NOVOS DESTINOS PARA NOVAS HISTÓRIAS

No recorte que escolhi fazer sobre as histórias contadas por Sofia Coppola há algo que considero como a tetralogia da feminilidade, que termina por enquanto em Priscilla (2023). Há de fato, uma diferença e amadurecimento nas narrativas conduzidas pela diretora muito bem pontuadas. Ela sai da morte do sujeito de desejo em As Virgens Suicidas (1999) e Maria Antonieta (2006), para a vida em O Estranho que Nós Amamos (2017), e para a continuidade da vida em Priscilla (2023). Isso tudo fica mais bonito ao observar o amadurecimento de Sofia como autora, inclusive da forma que ela se apropria das técnicas cinematográficas para narrar as histórias que deseja contar. Há certa urgência e ironia se observarmos os filmes de 1999 e 2006, e em 2017 e 2023 há calmaria e vazios discursivos interessantes e bem construídos.

Esse crescimento que entendo como amadurecimento, é muito nítido na narrativa em O Estranho que Nós Amamos pela segurança e controle técnico e estético que Sofia apresenta a audiência, e que lhe rendeu o prêmio de Melhor Direção em Cannes. Outro detalhe importante é que, como há outra película cinematográfica para comparação, fica nítido a justa ideia de que filmes dirigidos por mulheres conseguem transmitir maiores e melhores sensações e entendimentos sobre as protagonistas femininas.

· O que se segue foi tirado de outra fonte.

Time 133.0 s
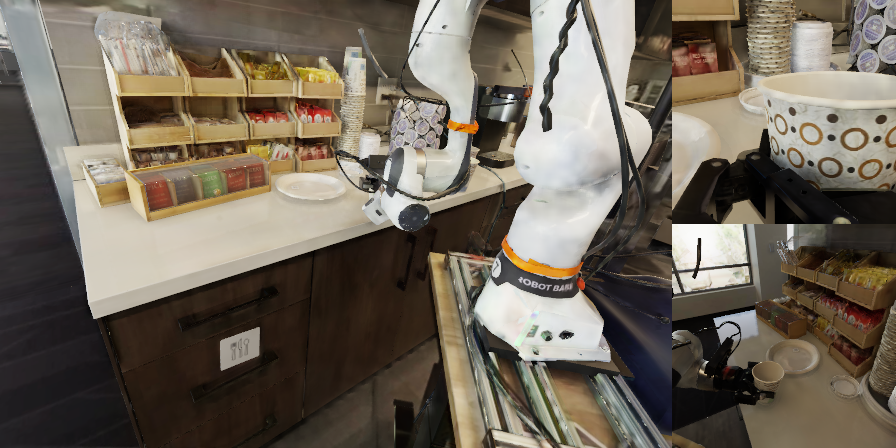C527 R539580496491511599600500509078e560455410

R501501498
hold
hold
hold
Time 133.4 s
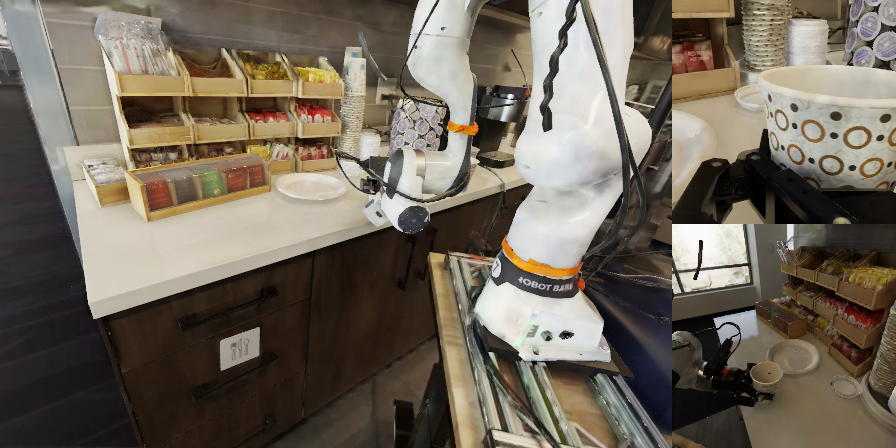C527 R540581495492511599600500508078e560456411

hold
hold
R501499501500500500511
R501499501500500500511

Sofia fez a sua adaptação do livro e, como disse em entrevistas, estava mais focada em contar a sua história a partir do livro do que do filme pregresso. As semelhanças entre as obras se dão mais pelo texto base do que as obras feitas para o cinema, o que consolida, como se preciso fosse, seu lugar no hall de cineastas autorais.